SECTION 405 IPC : Criminal breach of trust: Anyone who, while having any kind of dominion over property, dishonestly misappropriates or converts it for his own use, uses it or disposes of it in violation of any legal agreement he has made regarding the discharge of that trust, whether it be express or implied, or willfully permits another person to do so.

Explanation: “A person, being an employer of an establishment whether exempt under Section 17 of the Employees’ Provident Funds and Miscellaneous Provisions Act, 1952 (19 of 1952), or not, shall be deemed to have been entrusted with the amount of the contribution so deducted by the employer from the employee’s wages payable to the employee for credit to a Provident Fund or Family Pension Fund established by any law for the time being in force.”
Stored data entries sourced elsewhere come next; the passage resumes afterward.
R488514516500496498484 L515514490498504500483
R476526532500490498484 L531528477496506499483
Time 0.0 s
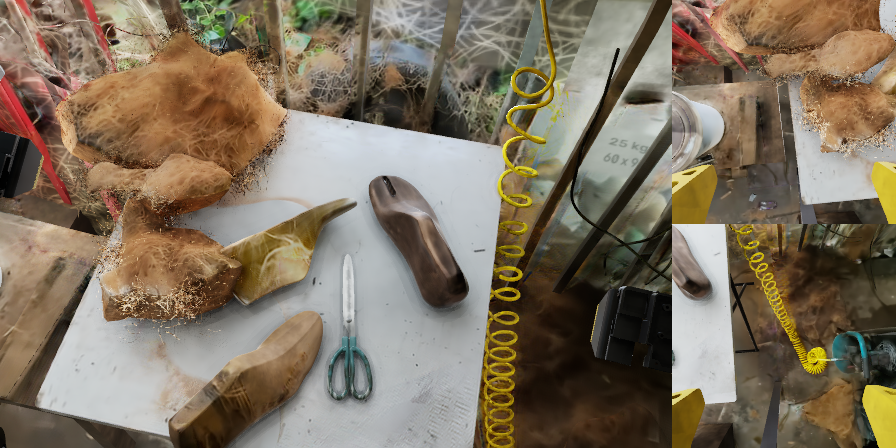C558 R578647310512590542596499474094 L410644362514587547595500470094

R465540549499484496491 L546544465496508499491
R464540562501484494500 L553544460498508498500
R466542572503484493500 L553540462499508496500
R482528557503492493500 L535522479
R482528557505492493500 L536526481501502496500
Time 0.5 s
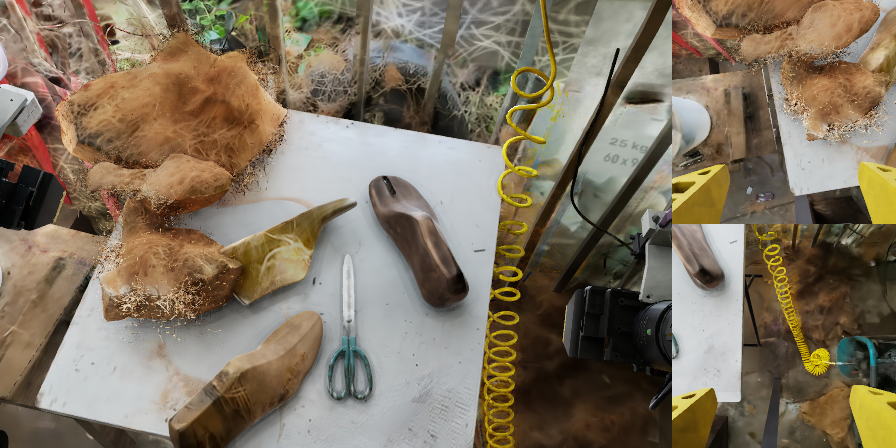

Explanation 2.—A person, being an employer, who withholds an employee’s contribution from wages due to them for credit to the Employees’ State Insurance Fund held and administered by the Employees’ State Insurance Corporation established under the Employees’ State Insurance Act, 1948 (34 of 1948), shall be deemed to have been entrusted with the amount of the contribution so withheld, and if he defaults in the payment of such contribution to the Employees’ State Insurance Fund,


(a) A dishonestly disobeys the law, which instructs him to divide the effects according to the will, and appropriates them for his personal use while acting as the executor of a decedent’s will. A broke the law by betraying confidence.

(a) A manages a warehouse. Z gives his furniture to A before leaving on a trip with the understanding that it will be returned after payment of a set amount for storage space. A deceptively offers the products. A broke the law by betraying confidence.

(c) A, who resides in Calcutta, represents Z, who resides in Delhi. There is an express or implied agreement between A and Z that A will invest all funds sent by Z to A in accordance with Z’s instructions. Z sends A a check for one lakh rupees with instructions to invest it in the company’s paper. A dishonestly disobeys the order and uses the funds for his own venture. A has violated trust in a criminal manner.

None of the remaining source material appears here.